The issue is triggered by the sessions using hardware iscsi devices present on the system: [root@hp-z600-03 iscsi]# iscsiadm -m session qla4xxx: [1] 10.66.90.116:3260,1001 iqn.1992-08.com.netapp:sn.135053389 (flash) qla4xxx: [2] 10.66.90.115:3260,1000 iqn.1992-08.com.netapp:sn.135053389 (flash) ^ (Qlogic QLA4XXX HBAs) tcp: [4] 10.66.90.116:3260,1001 iqn.1992-08.com.netapp:sn.135053389 (non-flash) tcp: [5] 10.66.90.115:3260,1000 iqn.1992-08.com.netapp:sn.135053389 (non-flash) They are causing the code in https://gerrit.ovirt.org/#/c/37312/ to fall in exception due to the missing "/sys/devices/platform/" structure in the hardware iscsi: Testing session 1 (hardware iscsi): >>> import glob >>> import os >>> >>> def getIscsiHostPath(sessionID): ... pattern = '/sys/devices/platform/host*/session%s' % sessionID ... for path in glob.iglob(pattern): ... host = os.path.basename(os.path.dirname(path)) ... return '/sys/class/iscsi_host/' + host ... raise OSError(-1, "No iscsi_host for session [%s]" % sessionID) ... >>> >>> print getIscsiHostPath(1) Traceback (most recent call last): File "<stdin>", line 1, in <module> File "<stdin>", line 6, in getIscsiHostPath OSError: [Errno -1] No iscsi_host for session [1] Testing session 4 (software iscsi): >>> import glob >>> import os >>> >>> def getIscsiHostPath(sessionID): ... pattern = '/sys/devices/platform/host*/session%s' % sessionID ... for path in glob.iglob(pattern): ... host = os.path.basename(os.path.dirname(path)) ... return '/sys/class/iscsi_host/' + host ... raise OSError(-1, "No iscsi_host for session [%s]" % sessionID) ... >>> >>> print getIscsiHostPath(4) /sys/class/iscsi_host/host9 The fix seems to be to skip the "/sys/devices/platform/" when it's not present instead of raise an exception as we do currently. Sending an upstream patch for discussion.

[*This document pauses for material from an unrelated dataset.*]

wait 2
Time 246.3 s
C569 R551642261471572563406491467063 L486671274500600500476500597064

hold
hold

Also could reproduce this bug in RHEV-H 6.6 for RHEV 3.5.1 UNSIGNED rhev-hypervisor6-6.6-20150312.0 build, ovirt-node version is ovirt-node-3.2.1-10.el6.noarch
(In reply to haiyang,dong from comment #17) > Also could reproduce this bug in RHEV-H 6.6 for RHEV 3.5.1 UNSIGNED > rhev-hypervisor6-6.6-20150312.0 build, ovirt-node version is > ovirt-node-3.2.1-10.el6.noarch This bug is in vdsm component, should provide vdsm version as well. # rpm -q vdsm vdsm-4.16.12-2.el6ev.x86_64
Hi, We (RHEV storage QE) do not have such card to verify, Can you verify this once we will have a fix?

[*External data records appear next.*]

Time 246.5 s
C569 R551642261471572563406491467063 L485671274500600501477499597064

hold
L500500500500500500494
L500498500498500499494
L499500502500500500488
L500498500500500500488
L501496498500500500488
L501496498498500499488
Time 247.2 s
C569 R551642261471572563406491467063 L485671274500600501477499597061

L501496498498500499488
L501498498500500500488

Jen, can you review the attach patch, and advice about the best way to detect hardware iscsi?
In Comment 20, Nir Soffer writes: >Jen, can you review the attach patch, and advice about the best way to detect >hardware iscsi? To find a system with an iSCSI hardware adapter, you'll need to issue a beaker query as follows: Devices/Device_id is XXXX Devices/Vendor_id is YYYY where XXXX is the device ID of the adapter and YYYY is the vendor's ID. PCI device and vendor id values are maintained in a repository at http://pciids.sourceforge.net/. Download the pci.ids file and search for iSCSI. Currently there are 17 matches, so that means 17 beaker searches if you want to look for each one.

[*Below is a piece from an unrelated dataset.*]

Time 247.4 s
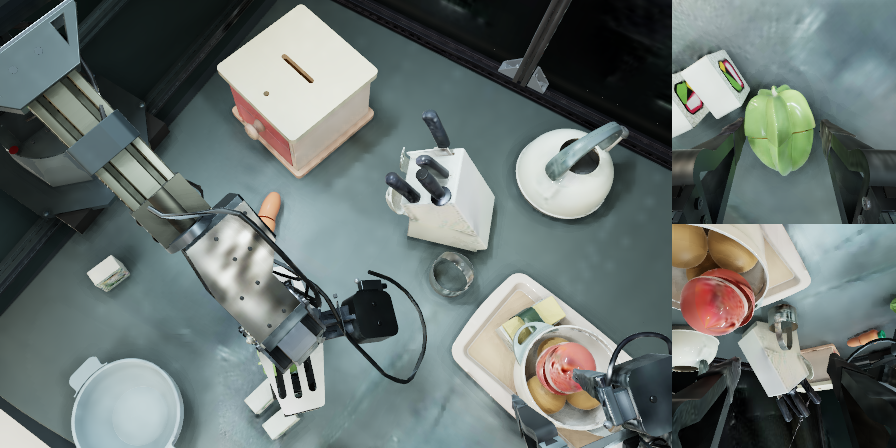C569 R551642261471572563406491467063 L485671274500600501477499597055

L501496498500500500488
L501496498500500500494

Thanks Jeff! Amit, please follow Jef instructions and get a live session on one of these machines, so we can verify how hardware iscsi looks like when looking at sysfs.
Test version: rhev-hypervisor7-7.2-20151025.0 ovirt-node-3.3.0-0.18.20151022git82dc52c.el7ev.noarch vdsm-4.17.10-5.el7ev.noarch RHEV-M 3.6.0.2-0.1.el6 Test steps: 1. Install RHEV-H 7.2 on iscsi machine via pxe. 2. Register to RHEV-M 3.6 3. Try to create new iscsi storage in RHEVM side. Test results: RHEV-H can retrieve iscsi lun, but failed to activate iscsi storage after register to RHEV-M. Please see new attachment for more details. Hi aaviram, Seem the original issue is gone, but the new issue is coming, can I verify this bug and report a new one? or assigned this bug directly? Thanks!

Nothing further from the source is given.